[原子力産業新聞] 2003年7月10日 第2193号 <3面>

[IAEA] パクシュ2号機燃料破損で報告

 4月10日にハンガリーのパクシュ原子力発電所2号機(46.8万キロワット、VVER)で、定検作業の燃料洗浄中に起きた燃料破損事故(左コラムに詳細)について、6月半ばから現地で調査していた国際原子力機関(IAEA)の専門家チームは、6月25日に調査を終え、設計・運転上の問題点や改善勧告等を盛り込んだ報告書草案をハンガリー原子力局(HAEA)に提出した。

 この調査団は、IAEA、オーストリア、カナダ、フィンランド、スロバキア、英国、米国からの専門家からなり、ハンガリー政府より、第三者的立場から事故原因および発電所と規制当局の行動を評価するよう求められ、IAEAが派遣したもの。

 IAEA調査団は、燃料洗浄タンクおよびシステムの設計・運転がIAEAの安全基準に則っていなかったとし、HAEAと発電所当局も、この新しい洗浄システムの安全評価を行う際、保守的な手法で行わなかったと結論づけた。また、このシステムの設計・運転を行っていたフラマトムANP社への過剰依存が見られるとし、定検中のスケジュールの圧迫に加え、以前行った燃料洗浄がうまくいったことから、運転停止直後に燃料を原子炉からタンクに移すといった新たな方法等への評価が十分行われなかったとしている。またHAEAも、この洗浄システムの設計・運転上の安全性を楽観視していたと述べている。

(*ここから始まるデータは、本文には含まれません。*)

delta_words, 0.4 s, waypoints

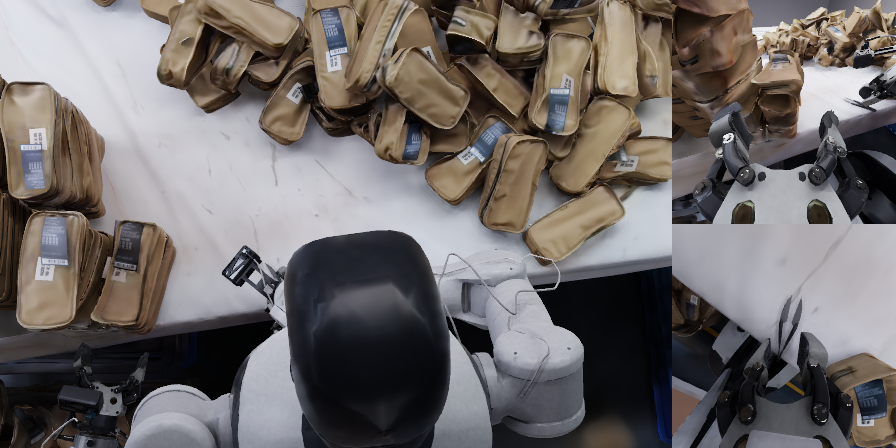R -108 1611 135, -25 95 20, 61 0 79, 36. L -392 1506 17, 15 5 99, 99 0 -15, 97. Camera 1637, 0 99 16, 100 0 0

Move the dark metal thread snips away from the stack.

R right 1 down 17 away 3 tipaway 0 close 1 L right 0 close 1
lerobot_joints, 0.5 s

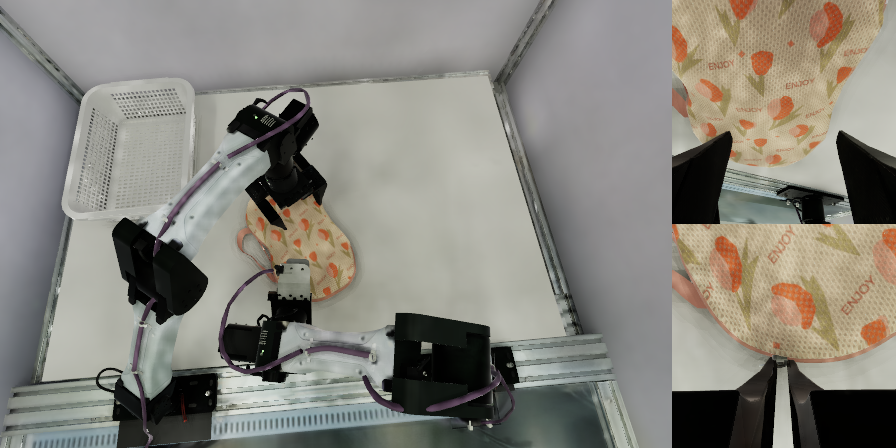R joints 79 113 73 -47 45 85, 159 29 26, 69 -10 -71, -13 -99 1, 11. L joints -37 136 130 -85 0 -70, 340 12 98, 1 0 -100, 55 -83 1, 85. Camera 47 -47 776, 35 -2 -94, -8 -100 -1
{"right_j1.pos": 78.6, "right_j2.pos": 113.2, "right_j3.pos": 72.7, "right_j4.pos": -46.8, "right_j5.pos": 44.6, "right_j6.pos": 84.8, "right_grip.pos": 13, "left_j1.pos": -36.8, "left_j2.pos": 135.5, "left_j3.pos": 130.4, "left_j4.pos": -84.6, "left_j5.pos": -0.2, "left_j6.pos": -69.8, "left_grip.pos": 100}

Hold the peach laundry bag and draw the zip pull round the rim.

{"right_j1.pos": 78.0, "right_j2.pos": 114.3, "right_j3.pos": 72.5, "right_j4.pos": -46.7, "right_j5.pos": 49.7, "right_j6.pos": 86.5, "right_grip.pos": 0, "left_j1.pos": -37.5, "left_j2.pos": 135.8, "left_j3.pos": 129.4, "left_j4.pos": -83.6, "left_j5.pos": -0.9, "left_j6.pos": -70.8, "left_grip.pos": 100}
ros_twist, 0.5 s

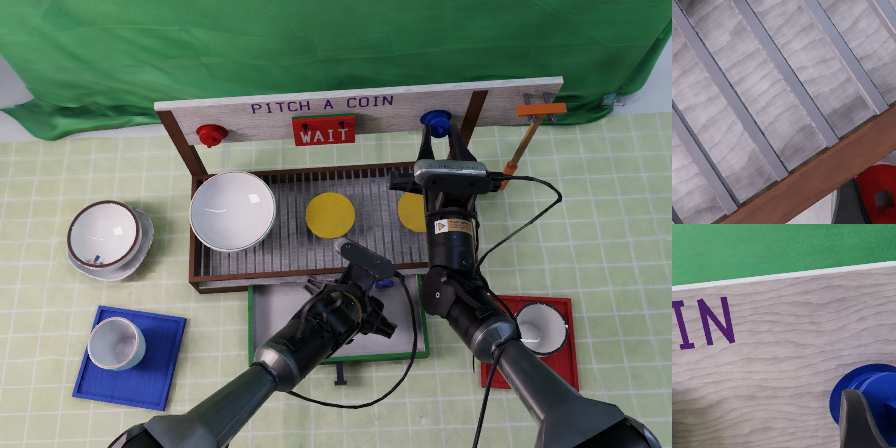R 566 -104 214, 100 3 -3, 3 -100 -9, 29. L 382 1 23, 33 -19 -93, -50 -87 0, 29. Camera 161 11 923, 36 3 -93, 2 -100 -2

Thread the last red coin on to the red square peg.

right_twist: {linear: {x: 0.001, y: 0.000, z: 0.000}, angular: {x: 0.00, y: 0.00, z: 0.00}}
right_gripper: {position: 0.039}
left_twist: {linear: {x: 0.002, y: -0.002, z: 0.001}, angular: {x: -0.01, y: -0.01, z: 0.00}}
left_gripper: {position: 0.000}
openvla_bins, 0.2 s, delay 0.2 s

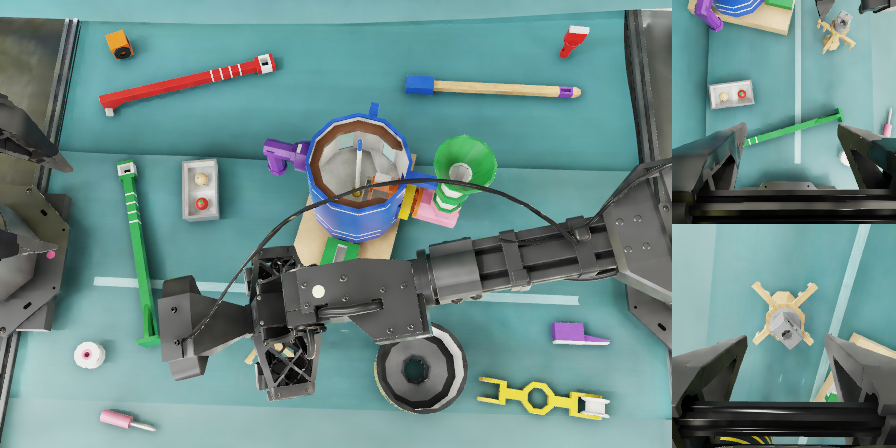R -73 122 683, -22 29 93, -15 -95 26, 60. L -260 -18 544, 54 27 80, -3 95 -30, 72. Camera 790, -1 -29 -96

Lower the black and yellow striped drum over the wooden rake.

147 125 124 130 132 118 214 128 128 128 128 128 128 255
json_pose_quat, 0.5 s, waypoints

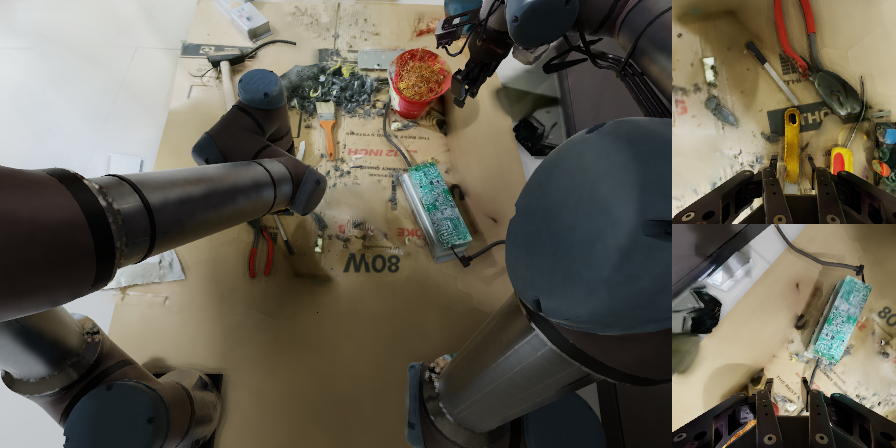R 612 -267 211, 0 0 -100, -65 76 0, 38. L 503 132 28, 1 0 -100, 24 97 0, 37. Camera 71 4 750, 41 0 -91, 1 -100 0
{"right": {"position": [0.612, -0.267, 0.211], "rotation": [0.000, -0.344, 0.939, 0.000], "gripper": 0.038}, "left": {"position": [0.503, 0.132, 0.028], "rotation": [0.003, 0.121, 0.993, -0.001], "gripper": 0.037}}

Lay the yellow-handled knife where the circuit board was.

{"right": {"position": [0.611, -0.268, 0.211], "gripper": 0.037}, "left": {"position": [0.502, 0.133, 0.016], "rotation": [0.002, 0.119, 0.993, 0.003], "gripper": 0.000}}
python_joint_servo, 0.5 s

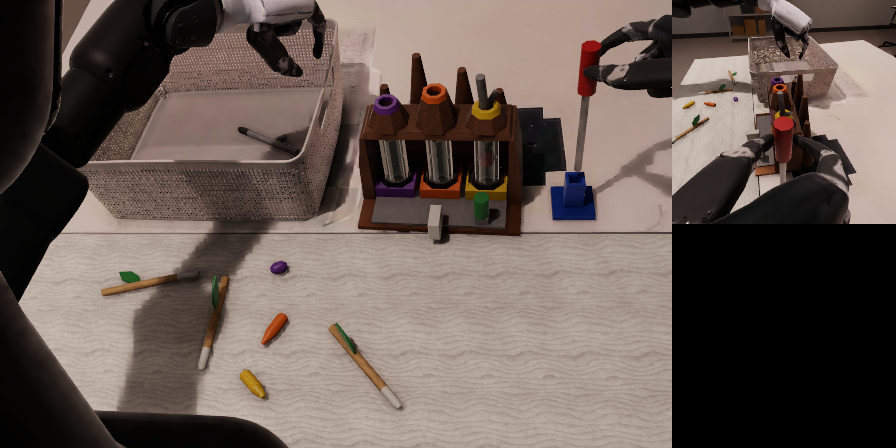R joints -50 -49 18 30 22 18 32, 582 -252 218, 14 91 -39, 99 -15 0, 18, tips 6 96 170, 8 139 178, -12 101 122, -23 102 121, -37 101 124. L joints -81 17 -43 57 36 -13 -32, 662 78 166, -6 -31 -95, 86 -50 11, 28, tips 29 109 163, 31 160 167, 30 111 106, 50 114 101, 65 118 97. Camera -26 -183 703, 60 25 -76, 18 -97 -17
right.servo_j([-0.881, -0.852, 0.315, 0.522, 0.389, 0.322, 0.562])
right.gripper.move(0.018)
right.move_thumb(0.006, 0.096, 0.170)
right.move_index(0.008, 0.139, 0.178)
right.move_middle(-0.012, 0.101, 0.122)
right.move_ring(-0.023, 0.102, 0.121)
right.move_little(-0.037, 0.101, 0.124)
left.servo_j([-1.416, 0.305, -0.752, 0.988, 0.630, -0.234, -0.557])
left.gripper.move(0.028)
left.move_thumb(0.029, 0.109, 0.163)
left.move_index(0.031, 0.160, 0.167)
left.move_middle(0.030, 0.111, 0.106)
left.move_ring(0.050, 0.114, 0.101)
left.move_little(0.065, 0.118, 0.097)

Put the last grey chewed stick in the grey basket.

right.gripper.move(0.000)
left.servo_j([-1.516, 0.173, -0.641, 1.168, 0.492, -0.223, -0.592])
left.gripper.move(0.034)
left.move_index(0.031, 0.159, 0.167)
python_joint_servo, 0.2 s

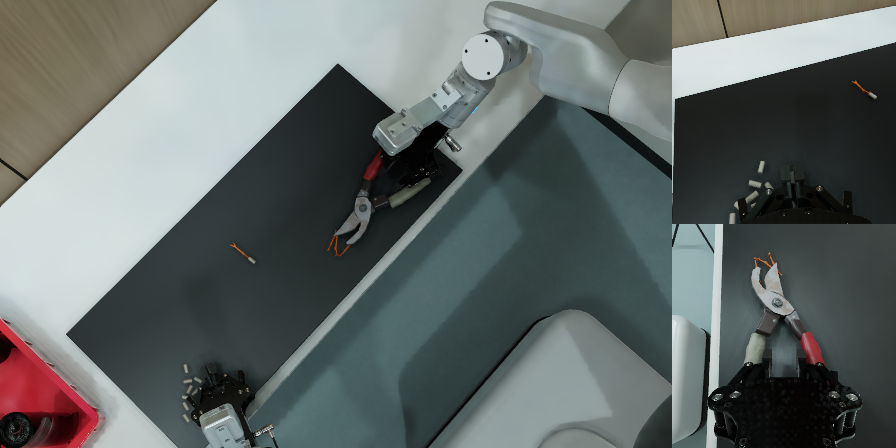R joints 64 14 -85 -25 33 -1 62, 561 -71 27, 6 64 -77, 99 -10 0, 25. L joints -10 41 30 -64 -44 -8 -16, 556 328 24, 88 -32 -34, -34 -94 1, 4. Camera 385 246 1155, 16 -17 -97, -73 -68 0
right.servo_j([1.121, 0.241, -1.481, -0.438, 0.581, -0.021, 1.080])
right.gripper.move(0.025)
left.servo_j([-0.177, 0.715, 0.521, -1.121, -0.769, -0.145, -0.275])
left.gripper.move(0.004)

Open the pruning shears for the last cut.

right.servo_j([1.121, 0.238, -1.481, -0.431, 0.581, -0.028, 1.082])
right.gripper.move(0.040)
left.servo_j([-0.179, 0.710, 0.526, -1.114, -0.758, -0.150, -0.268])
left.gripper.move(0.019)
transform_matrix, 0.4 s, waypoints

さらに調査団は、この洗浄システムを運転していた人員が、十分な安全上の訓練を受けていない上、発電所当局の適切な監督を受けずに作業を行っていたと指摘した。

 放射線防護については、発電所当局が職員の被ばく量の適切なモニタリング・評価を行っていたとし、職員、公衆とも、許容限度以上の被ばくを受けた人はいないとしている。また情報の透明性についても、すべての情報と人員にアクセスでき、問題なしとした。

パクシュ事故の概要

 ハンガリー原子力局(HAEA)によると、この事故は、3月29日から定検中のパクシュ2号機で、4月10日、契約者のフラマトムANP社が、燃料集合体に付着した腐食物を化学的に除去している最中に起こった。燃料洗浄は、原子炉から燃料を取り出し、専用のタンク中で30体ずつ行われており、その前の5回・150体の洗浄では問題がなかった。6回目の洗浄は9日に始まり、翌10日深夜、放射線モニターが作動した。洗浄タンクのふたを開けようとしたものの、吊り紐が切れて半空きの状態になった。16日にふたが完全に開けられ、タンク内をビデオカメラで観察したところ、30体すべての集合体が破損し、幾つかの集合体はひどい破損を受け、ペレットがタンク底に落下していた。この事故は、IAEAの国際原子力事象評価尺度でレベルVとされた。

 この事故により、4月10日から26日までの17日間累計で、希ガスが414テラベクレル、ヨウ素が360.5ギガベクレル環境中に放出されたが、発電所周辺の9か所のモニタリングポストでは目立った線量の増加はなく、発電所周辺地表のT―131汚染も1平方メートルあたり数ベクレルから数百ベクレル(チェルノブイリ事故時の数千分の一)で、牛乳の汚染もなかった。